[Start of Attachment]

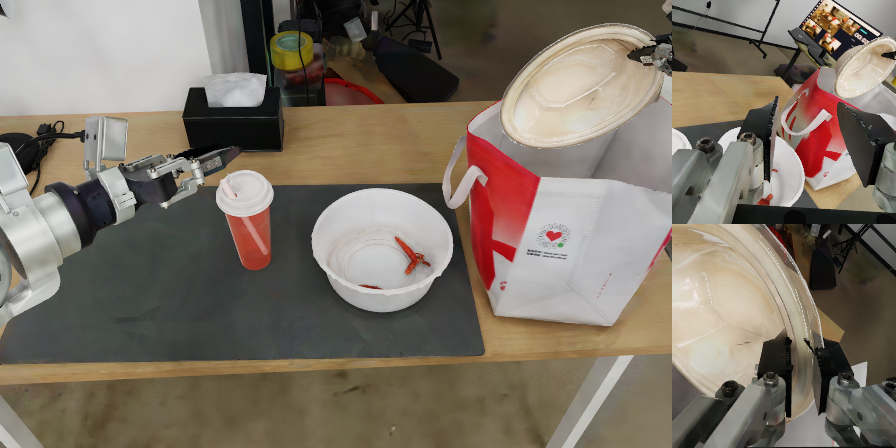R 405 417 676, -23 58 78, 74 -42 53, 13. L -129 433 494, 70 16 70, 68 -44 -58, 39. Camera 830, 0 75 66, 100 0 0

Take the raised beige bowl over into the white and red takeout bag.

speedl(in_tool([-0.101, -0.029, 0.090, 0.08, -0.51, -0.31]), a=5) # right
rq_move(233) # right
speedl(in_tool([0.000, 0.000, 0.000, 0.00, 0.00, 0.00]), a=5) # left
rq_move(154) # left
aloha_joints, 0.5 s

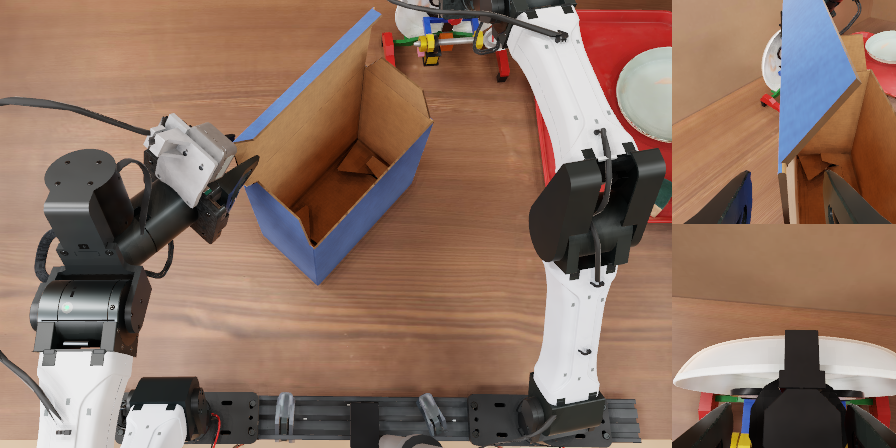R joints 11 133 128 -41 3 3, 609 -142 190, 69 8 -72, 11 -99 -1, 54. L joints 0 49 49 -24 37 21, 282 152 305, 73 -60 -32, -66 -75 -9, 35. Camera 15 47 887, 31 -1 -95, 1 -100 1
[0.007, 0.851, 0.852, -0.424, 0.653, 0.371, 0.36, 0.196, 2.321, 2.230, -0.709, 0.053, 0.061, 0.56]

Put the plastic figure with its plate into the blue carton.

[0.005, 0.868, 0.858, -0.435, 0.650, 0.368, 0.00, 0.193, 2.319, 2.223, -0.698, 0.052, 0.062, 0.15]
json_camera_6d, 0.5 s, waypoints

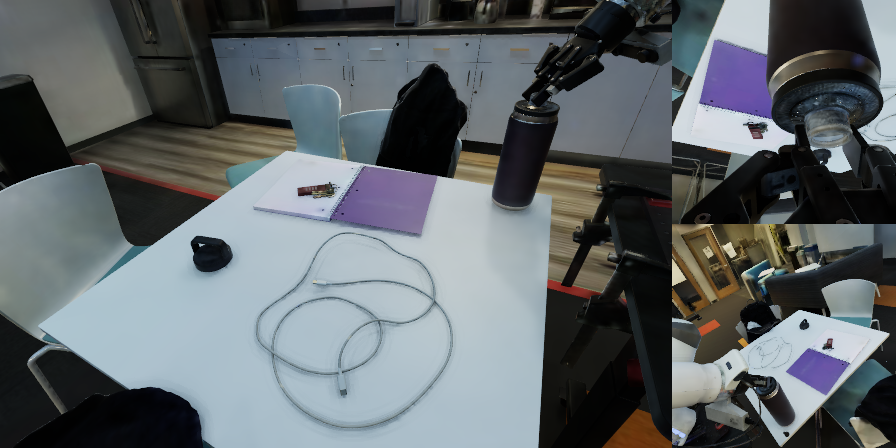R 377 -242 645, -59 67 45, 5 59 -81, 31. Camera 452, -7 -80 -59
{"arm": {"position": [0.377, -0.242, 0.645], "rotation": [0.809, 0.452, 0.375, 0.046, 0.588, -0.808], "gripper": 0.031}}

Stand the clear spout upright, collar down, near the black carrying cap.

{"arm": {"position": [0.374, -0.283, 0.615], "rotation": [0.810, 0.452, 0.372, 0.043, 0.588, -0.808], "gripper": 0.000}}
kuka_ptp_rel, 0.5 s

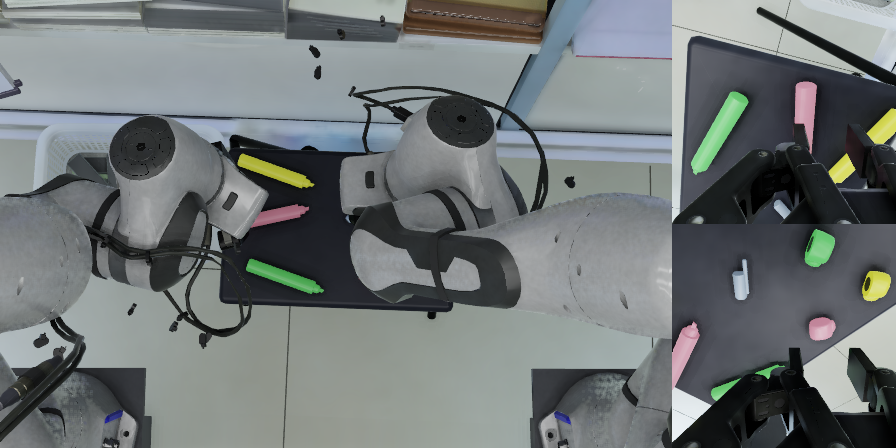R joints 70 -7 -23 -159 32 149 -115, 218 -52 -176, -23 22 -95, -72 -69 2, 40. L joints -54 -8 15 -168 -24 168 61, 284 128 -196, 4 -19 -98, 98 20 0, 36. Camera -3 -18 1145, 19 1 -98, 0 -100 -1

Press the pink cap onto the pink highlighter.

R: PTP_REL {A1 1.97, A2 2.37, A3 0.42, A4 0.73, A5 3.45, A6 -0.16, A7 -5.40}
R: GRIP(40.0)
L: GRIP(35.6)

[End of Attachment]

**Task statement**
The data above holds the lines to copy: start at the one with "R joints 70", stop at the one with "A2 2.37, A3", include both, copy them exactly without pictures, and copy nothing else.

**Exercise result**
R joints 70 -7 -23 -159 32 149 -115, 218 -52 -176, -23 22 -95, -72 -69 2, 40. L joints -54 -8 15 -168 -24 168 61, 284 128 -196, 4 -19 -98, 98 20 0, 36. Camera -3 -18 1145, 19 1 -98, 0 -100 -1

Press the pink cap onto the pink highlighter.

R: PTP_REL {A1 1.97, A2 2.37, A3 0.42, A4 0.73, A5 3.45, A6 -0.16, A7 -5.40}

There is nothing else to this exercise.